I can almost taste Spring on the way, or maybe I want it so (hot tub! swimming pool! rooftop reading! firepit dinners! and a Disney cast of birds, deer, flora and fauna here now and thawed into view.) Plus, I miss summer-arms and little vintage dresses with the boots I never put away but sometimes choose sandals over. And music festivals--a new thing I do and can't get enough of.
Josh Ritter will be at Southgate this week and I am working on talking M into. (M is the reason for today's song post as he began to tell me about a dream he had last night and immediately the song below began playing in my head.) M began singing John Prine's song but for me, Josh Ritter's song will always follow "I had a dream last night..." But because I do love JP so, too and saw him not long ago in concert, I will post two of my Prine favorites.
Hit post too soon and wanted to mention how here at 37 degrees, we are actually thinking that a walk in this warm weather would be nice. The plan for tonight is to watch The Graduate, which, embarassing confession: I have never before seen. There are others. Such as: for Thanksgiving this year, my good friend C, wanted to come to the house as it had the look of a house that was a big gathering place "like in The Big Chill". Confession: I have never seen The Big Chill. Or had not until M decided to remedy that.
There are more, despite the fact that I worked in a video store and hung out all night with my then-roomate and watched dark, psychological drama after d. p. d. or foreign films (which were not necessarily not dpds). Somehow I missed huge swaths of classics so that the other night when TCM played An American in Paris, I was riveted. I must walk out into this afternoon before it further darkens.

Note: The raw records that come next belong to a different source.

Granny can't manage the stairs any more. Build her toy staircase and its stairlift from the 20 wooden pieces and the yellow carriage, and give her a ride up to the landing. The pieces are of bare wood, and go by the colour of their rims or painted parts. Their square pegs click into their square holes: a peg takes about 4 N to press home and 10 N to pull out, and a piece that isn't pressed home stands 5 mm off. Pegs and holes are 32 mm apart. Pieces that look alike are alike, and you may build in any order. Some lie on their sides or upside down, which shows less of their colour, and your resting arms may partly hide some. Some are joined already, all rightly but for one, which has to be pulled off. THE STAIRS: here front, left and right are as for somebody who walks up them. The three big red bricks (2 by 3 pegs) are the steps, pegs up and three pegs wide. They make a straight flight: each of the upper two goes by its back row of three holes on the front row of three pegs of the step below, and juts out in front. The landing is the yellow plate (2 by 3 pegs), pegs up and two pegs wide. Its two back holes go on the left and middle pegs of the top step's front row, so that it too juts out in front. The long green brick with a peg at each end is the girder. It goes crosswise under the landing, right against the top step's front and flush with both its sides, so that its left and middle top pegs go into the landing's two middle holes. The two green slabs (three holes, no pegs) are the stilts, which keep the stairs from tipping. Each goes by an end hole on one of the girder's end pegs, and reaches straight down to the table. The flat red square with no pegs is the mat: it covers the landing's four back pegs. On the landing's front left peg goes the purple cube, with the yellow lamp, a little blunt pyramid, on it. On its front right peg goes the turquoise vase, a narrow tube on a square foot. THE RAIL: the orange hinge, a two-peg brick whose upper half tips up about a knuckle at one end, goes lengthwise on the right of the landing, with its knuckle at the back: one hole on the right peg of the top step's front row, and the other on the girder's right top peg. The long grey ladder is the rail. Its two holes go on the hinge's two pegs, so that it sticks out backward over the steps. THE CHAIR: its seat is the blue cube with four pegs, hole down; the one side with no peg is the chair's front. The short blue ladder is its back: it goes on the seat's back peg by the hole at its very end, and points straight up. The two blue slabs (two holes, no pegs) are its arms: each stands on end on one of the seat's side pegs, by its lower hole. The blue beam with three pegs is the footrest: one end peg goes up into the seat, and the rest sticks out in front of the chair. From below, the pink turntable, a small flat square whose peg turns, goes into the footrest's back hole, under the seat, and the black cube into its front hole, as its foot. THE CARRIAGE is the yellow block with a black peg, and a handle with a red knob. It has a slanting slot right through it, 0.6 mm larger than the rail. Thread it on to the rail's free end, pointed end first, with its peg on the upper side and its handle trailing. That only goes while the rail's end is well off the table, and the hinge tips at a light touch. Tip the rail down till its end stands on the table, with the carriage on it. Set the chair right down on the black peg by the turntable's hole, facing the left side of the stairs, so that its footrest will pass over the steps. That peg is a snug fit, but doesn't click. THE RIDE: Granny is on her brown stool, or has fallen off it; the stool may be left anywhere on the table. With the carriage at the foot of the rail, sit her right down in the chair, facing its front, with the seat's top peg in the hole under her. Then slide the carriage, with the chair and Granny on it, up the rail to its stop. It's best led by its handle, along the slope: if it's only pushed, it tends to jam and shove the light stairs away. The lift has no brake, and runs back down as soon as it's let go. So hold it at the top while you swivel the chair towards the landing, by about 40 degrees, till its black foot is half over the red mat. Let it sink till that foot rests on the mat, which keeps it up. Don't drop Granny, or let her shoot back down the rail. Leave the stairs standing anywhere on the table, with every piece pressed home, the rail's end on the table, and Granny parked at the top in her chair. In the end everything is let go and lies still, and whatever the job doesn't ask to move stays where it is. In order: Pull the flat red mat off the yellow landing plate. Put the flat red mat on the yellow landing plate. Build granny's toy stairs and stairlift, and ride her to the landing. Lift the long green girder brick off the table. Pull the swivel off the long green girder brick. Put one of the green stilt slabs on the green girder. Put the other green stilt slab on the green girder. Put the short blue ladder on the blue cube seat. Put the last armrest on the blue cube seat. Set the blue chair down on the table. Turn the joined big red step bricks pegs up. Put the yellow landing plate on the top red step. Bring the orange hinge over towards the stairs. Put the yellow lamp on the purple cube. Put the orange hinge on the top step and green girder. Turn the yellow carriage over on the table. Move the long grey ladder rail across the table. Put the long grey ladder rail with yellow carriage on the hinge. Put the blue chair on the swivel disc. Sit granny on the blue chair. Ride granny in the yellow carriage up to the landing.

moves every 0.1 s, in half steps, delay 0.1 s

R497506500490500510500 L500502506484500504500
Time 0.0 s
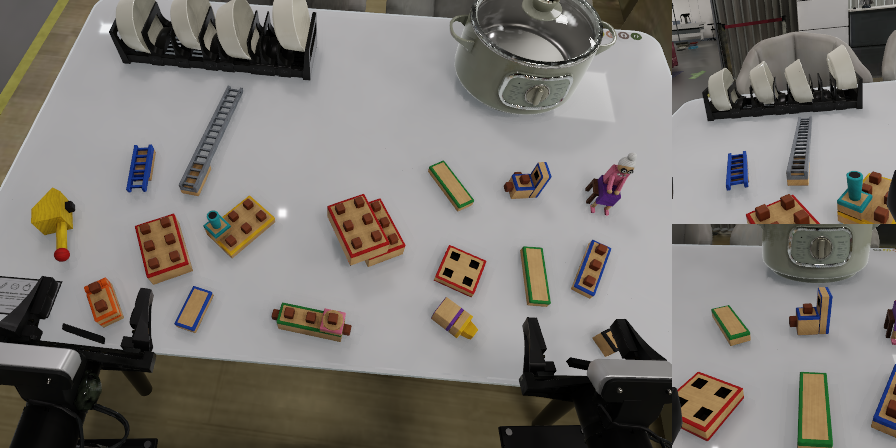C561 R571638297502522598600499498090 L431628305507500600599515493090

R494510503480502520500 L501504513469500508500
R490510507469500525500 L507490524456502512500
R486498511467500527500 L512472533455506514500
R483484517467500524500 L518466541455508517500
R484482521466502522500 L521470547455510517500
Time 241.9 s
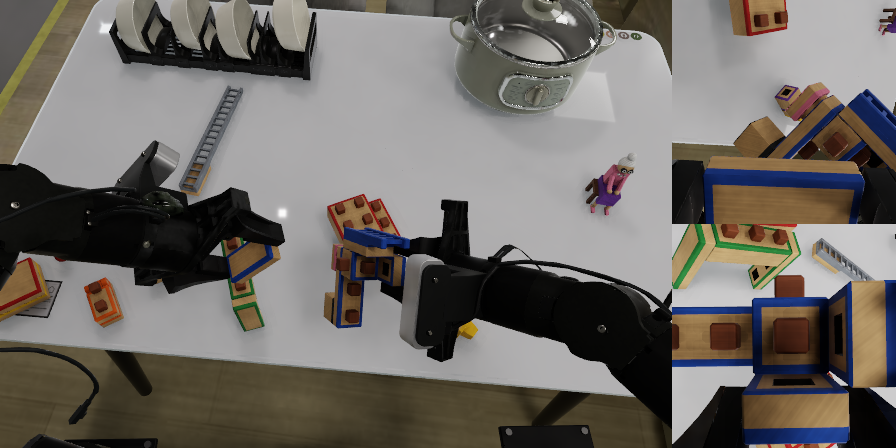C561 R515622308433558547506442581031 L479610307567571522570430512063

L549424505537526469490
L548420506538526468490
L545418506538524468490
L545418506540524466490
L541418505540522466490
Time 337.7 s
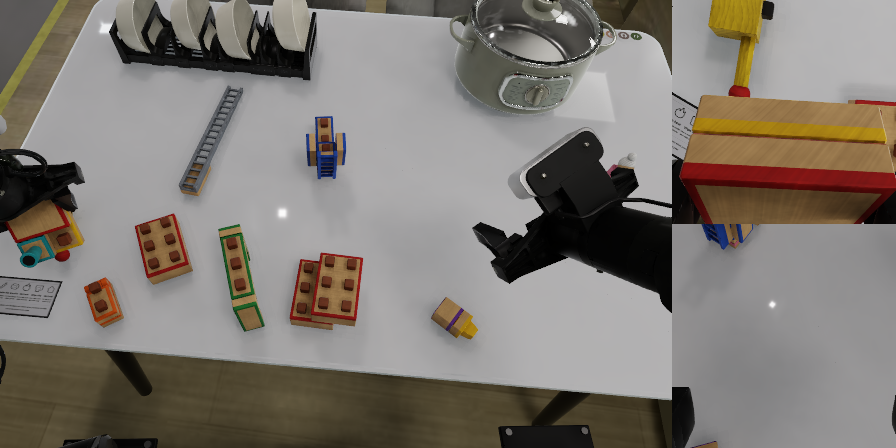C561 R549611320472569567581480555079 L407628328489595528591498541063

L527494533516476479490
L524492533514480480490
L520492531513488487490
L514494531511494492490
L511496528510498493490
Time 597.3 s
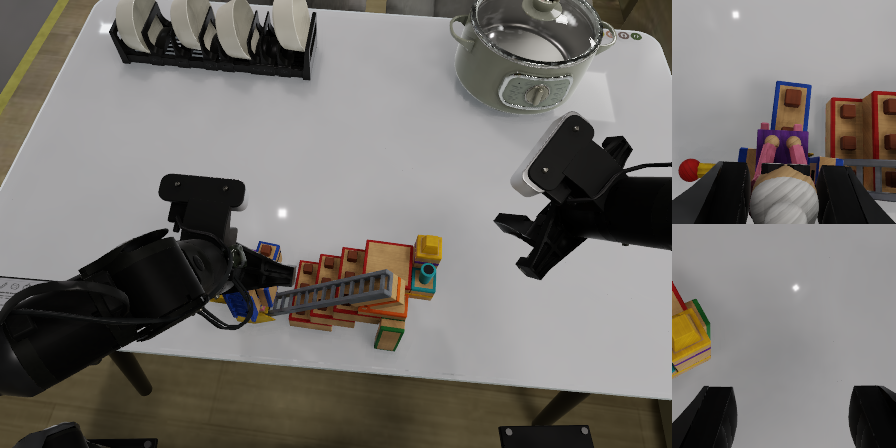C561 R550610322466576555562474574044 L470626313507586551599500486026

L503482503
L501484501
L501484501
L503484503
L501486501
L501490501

Adieu.
Thursday, February 10, 2011
On Keeping One's Sense of Humor
Up at six this morning, prepping for class and opting out of my first lit. class as the Minute Clinic nurse wanted me to stay home for two days and rest this virus away. Since my job is not exactly strenuous, I decided I could not, in good conscience, miss two days of school or life. But my first lit. class requires some lecturing and the pattern has been to go in, do that, and then head to fiction workshop where I think by then I have fully awakened the cough. Anyway, and onward, I went to workshop and found that an entire group had NOT prepared their stories for today and that of those being workshopped, as one student put it after class, it seemed as if one story was written the morning of class: no proofreading whatsoever.
She wondered how one could bear to teach on days when it seemed that the teacher was the only one to care about writing in the room. Most days, it is easy to love what i do, to really adore the way these people I am fortunate enough to have in my classroom think. But some days are harder.
I try then to maintain my sense of humor.
my engine is the only noise I herd
causes me to say: I like this, it brings to mind horsepower, though I think you mean "heard."
Or when I get excuses so incredibly elaborate as to make Tolstoy and every Spanish soap opera writer break into open weeping no greater tragedy have ever they encountered. My all-time favorite, the one that I ask that any student choosing to "author a fiction" to tell me about his/her absence must outdo goes something like this: "I am sorry I missed class, my roomate's father died over the weekend and I was up all night preparing the funeral feast.
Teacher: The funeral feast?
Student: (earnestly and without breaking stride)Yes, and then I was so tired that I partook of the feast and forgot that I had used pepper in preparing it and that I am allergic to pepper...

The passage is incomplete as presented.